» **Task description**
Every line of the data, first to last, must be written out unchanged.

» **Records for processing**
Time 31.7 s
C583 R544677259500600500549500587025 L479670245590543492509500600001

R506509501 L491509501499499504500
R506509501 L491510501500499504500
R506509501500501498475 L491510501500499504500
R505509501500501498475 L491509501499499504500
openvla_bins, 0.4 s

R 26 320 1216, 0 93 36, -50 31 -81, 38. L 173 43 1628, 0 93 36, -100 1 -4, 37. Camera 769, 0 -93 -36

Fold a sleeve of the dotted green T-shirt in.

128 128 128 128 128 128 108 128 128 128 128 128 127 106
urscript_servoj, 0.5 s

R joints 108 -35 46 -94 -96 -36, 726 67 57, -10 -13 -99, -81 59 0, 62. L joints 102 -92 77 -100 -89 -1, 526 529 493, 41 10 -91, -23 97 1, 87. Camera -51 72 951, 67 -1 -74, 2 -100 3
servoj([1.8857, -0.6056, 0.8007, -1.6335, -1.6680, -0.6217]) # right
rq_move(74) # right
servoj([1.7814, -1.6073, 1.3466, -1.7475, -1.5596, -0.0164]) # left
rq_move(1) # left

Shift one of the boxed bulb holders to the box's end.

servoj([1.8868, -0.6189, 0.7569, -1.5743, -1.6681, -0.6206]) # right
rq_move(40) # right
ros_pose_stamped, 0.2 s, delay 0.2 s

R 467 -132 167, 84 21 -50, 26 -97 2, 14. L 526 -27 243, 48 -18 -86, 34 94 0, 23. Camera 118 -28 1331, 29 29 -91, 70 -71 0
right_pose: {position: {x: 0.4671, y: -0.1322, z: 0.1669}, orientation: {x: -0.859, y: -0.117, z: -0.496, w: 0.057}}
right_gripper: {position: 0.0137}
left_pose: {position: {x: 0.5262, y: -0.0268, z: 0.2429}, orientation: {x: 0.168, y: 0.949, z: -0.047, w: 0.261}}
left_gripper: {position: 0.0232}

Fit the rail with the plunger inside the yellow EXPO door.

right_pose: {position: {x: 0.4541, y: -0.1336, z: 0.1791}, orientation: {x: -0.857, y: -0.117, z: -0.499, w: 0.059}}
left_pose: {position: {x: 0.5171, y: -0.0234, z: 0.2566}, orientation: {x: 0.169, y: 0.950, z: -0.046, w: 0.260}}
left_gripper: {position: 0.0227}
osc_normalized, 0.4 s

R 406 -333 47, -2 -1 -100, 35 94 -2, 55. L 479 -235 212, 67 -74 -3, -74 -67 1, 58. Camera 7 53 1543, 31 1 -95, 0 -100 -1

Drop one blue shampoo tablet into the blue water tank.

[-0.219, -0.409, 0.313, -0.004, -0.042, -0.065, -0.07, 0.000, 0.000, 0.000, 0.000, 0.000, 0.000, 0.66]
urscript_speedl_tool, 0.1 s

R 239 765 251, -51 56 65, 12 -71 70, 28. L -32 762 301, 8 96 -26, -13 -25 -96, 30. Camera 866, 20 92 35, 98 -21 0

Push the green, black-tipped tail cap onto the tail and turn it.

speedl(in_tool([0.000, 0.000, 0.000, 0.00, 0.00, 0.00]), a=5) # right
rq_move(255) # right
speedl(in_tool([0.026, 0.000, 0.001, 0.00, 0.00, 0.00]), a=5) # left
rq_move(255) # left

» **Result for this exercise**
Time 31.7 s
C583 R544677259500600500549500587025 L479670245590543492509500600001

R506509501 L491509501499499504500
R506509501 L491510501500499504500
R506509501500501498475 L491510501500499504500
R505509501500501498475 L491509501499499504500
openvla_bins, 0.4 s

R 26 320 1216, 0 93 36, -50 31 -81, 38. L 173 43 1628, 0 93 36, -100 1 -4, 37. Camera 769, 0 -93 -36

Fold a sleeve of the dotted green T-shirt in.

128 128 128 128 128 128 108 128 128 128 128 128 127 106
urscript_servoj, 0.5 s

R joints 108 -35 46 -94 -96 -36, 726 67 57, -10 -13 -99, -81 59 0, 62. L joints 102 -92 77 -100 -89 -1, 526 529 493, 41 10 -91, -23 97 1, 87. Camera -51 72 951, 67 -1 -74, 2 -100 3
servoj([1.8857, -0.6056, 0.8007, -1.6335, -1.6680, -0.6217]) # right
rq_move(74) # right
servoj([1.7814, -1.6073, 1.3466, -1.7475, -1.5596, -0.0164]) # left
rq_move(1) # left

Shift one of the boxed bulb holders to the box's end.

servoj([1.8868, -0.6189, 0.7569, -1.5743, -1.6681, -0.6206]) # right
rq_move(40) # right
ros_pose_stamped, 0.2 s, delay 0.2 s

R 467 -132 167, 84 21 -50, 26 -97 2, 14. L 526 -27 243, 48 -18 -86, 34 94 0, 23. Camera 118 -28 1331, 29 29 -91, 70 -71 0
right_pose: {position: {x: 0.4671, y: -0.1322, z: 0.1669}, orientation: {x: -0.859, y: -0.117, z: -0.496, w: 0.057}}
right_gripper: {position: 0.0137}
left_pose: {position: {x: 0.5262, y: -0.0268, z: 0.2429}, orientation: {x: 0.168, y: 0.949, z: -0.047, w: 0.261}}
left_gripper: {position: 0.0232}

Fit the rail with the plunger inside the yellow EXPO door.

right_pose: {position: {x: 0.4541, y: -0.1336, z: 0.1791}, orientation: {x: -0.857, y: -0.117, z: -0.499, w: 0.059}}
left_pose: {position: {x: 0.5171, y: -0.0234, z: 0.2566}, orientation: {x: 0.169, y: 0.950, z: -0.046, w: 0.260}}
left_gripper: {position: 0.0227}
osc_normalized, 0.4 s

R 406 -333 47, -2 -1 -100, 35 94 -2, 55. L 479 -235 212, 67 -74 -3, -74 -67 1, 58. Camera 7 53 1543, 31 1 -95, 0 -100 -1

Drop one blue shampoo tablet into the blue water tank.

[-0.219, -0.409, 0.313, -0.004, -0.042, -0.065, -0.07, 0.000, 0.000, 0.000, 0.000, 0.000, 0.000, 0.66]
urscript_speedl_tool, 0.1 s

R 239 765 251, -51 56 65, 12 -71 70, 28. L -32 762 301, 8 96 -26, -13 -25 -96, 30. Camera 866, 20 92 35, 98 -21 0

Push the green, black-tipped tail cap onto the tail and turn it.

speedl(in_tool([0.000, 0.000, 0.000, 0.00, 0.00, 0.00]), a=5) # right
rq_move(255) # right
speedl(in_tool([0.026, 0.000, 0.001, 0.00, 0.00, 0.00]), a=5) # left
rq_move(255) # left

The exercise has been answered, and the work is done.